In Jesus, God is doing something new. The New Testament is God’s new agreement (‘agreement’ is another word for ‘testament’) with his people. Jesus’ great work of parenting was to adopt into God’s family anyone who trusts in him from every race, nation, class and gender (Gal 3:28-29). The New Testament introduces the hope that we can have a spiritual family, regardless of our age, fertility or marital status. When we receive Christ, we are adopted into a spiritual family at three levels:
1. Psalm 68:5 tells us that God is a “father to the fatherless”. God becomes our spiritual father.

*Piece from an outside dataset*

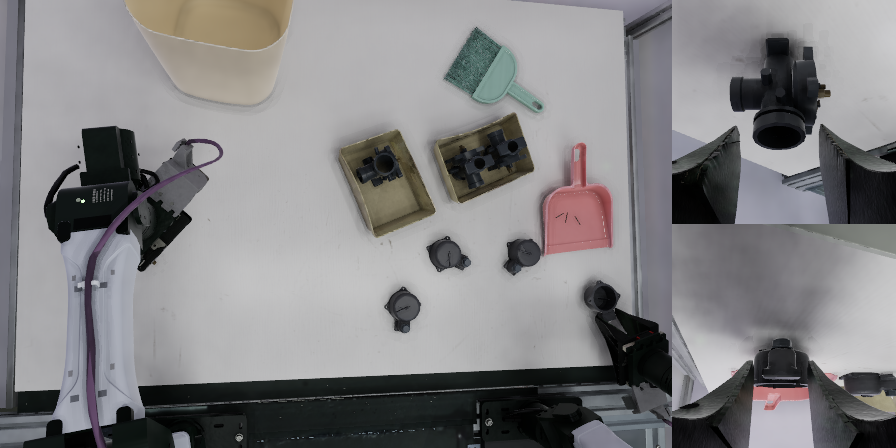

2. The next verse (Psalm 68:6) says that “God sets the lonely in families”, which has particular poignancy for single people. When Jesus was called to attend to his biological family, Jesus “looked at those seated in a circle around him and said, ‘Here are my mother and my brothers!’” (Mark 3:34). The church becomes our spiritual brothers and sisters.
3. We are called to become spiritual parents, encouraging and training fellow Christians who are younger in the faith. Matthew records that, “the people brought little children to Jesus for Him to place His hands on them and pray for them” (Matt 19:13). As a single and childless man Himself, Jesus modelled to us how we can become spiritual parents.
Spiritual parenthood
The Apostle Paul addressed his fellow-worker Titus as, “my true son in our common faith” (Titus 1:4) and those in the Galatian church as, “my dear children, for whom I am again in the pains of childbirth until Christ is formed in you” (Gal 4:19). To the Corinthian church, he writes, “in Christ Jesus, I became your father through the gospel” – (1 Cor 4:15). His letters are full of fatherly love and concern, both for whole churches and individual disciples. Barry Danylak writes, “Paul’s legacy was greater than that of any physical parents, for Paul’s progeny were those begotten in Christ through the limitless power of the gospel for an eternal inheritance in heaven.”

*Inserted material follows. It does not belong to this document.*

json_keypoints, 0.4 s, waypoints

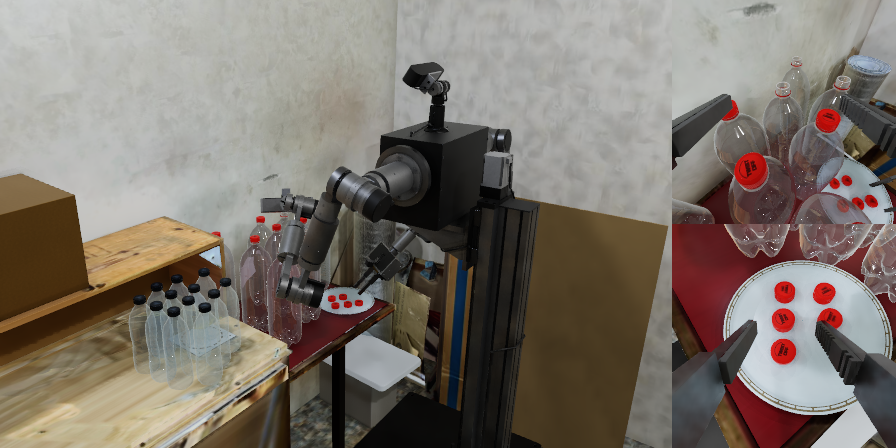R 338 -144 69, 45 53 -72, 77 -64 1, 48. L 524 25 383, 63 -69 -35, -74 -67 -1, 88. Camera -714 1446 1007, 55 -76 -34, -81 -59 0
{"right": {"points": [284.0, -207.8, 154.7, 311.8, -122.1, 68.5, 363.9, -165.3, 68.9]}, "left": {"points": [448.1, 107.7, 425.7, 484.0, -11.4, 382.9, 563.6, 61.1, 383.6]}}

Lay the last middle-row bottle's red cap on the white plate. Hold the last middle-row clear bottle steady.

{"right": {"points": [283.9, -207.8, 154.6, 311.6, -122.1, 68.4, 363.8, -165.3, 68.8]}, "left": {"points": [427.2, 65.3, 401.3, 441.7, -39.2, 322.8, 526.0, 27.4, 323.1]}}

There is a character called Sarah Smith in CS Lewis’s classic book “The Great Divorce”, whose large spiritual family is described like this:
“Every young man or boy that met her became her son - even if it was only the boy that brought the meat to her back door. Every girl that met her was her daughter.”

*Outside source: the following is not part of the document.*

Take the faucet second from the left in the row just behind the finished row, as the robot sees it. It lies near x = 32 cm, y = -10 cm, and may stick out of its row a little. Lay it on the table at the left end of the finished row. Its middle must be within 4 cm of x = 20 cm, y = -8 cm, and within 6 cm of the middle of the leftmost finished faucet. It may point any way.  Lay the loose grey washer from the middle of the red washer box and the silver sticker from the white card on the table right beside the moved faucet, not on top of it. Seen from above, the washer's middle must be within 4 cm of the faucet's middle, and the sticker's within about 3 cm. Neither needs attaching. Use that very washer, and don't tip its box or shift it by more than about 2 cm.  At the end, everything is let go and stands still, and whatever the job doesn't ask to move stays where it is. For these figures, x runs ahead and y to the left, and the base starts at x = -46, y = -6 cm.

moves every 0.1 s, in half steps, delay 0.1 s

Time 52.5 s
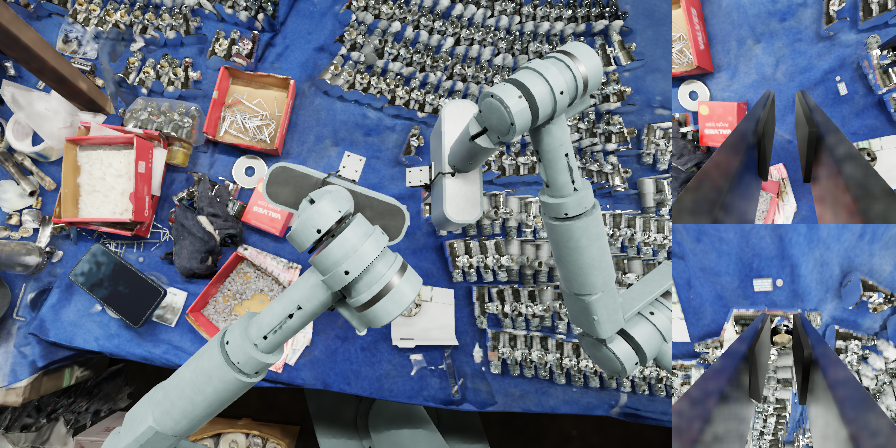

The church needs more people like Sarah Smith, single or married, to be nurturing the lives of young disciples. A report from Care for the Family cites the biggest challenge for Christian parents as, “family time was devoted to other activities, or not having enough time with the child. This was followed by needing help with knowing what to do.” Parents need help in bringing up their children, especially in encouraging spiritual growth. The report also shows that when “children receive positive multigenerational input from the wider family and church”, they are more likely to embrace their parents’ faith.
Conclusions
We need to challenge the secular thinking that puts walls around the nuclear family. In some church traditions, the role of spiritual parenting is formalised in the role of godparents. But surely each of us can think of people in our church families who are less mature in the faith than us – other adults, perhaps, as well as children. If we serve in a kids work team at church, we have been invested with the privilege to “train up a child in the way he should go” (Prov 22:6). To adapt the African proverb, “it takes a church to raise a child.”
When Jesus referred in the parable of the sower to true fruitfulness in His followers (“Other seed fell on good soil, where it produced a crop - a hundred, sixty or thirty times what was sown” - Matt 13:8), he was not suggesting very large families! Rather, he was showing how we can be fruitful and multiply by sowing spiritual seed in one another’s lives.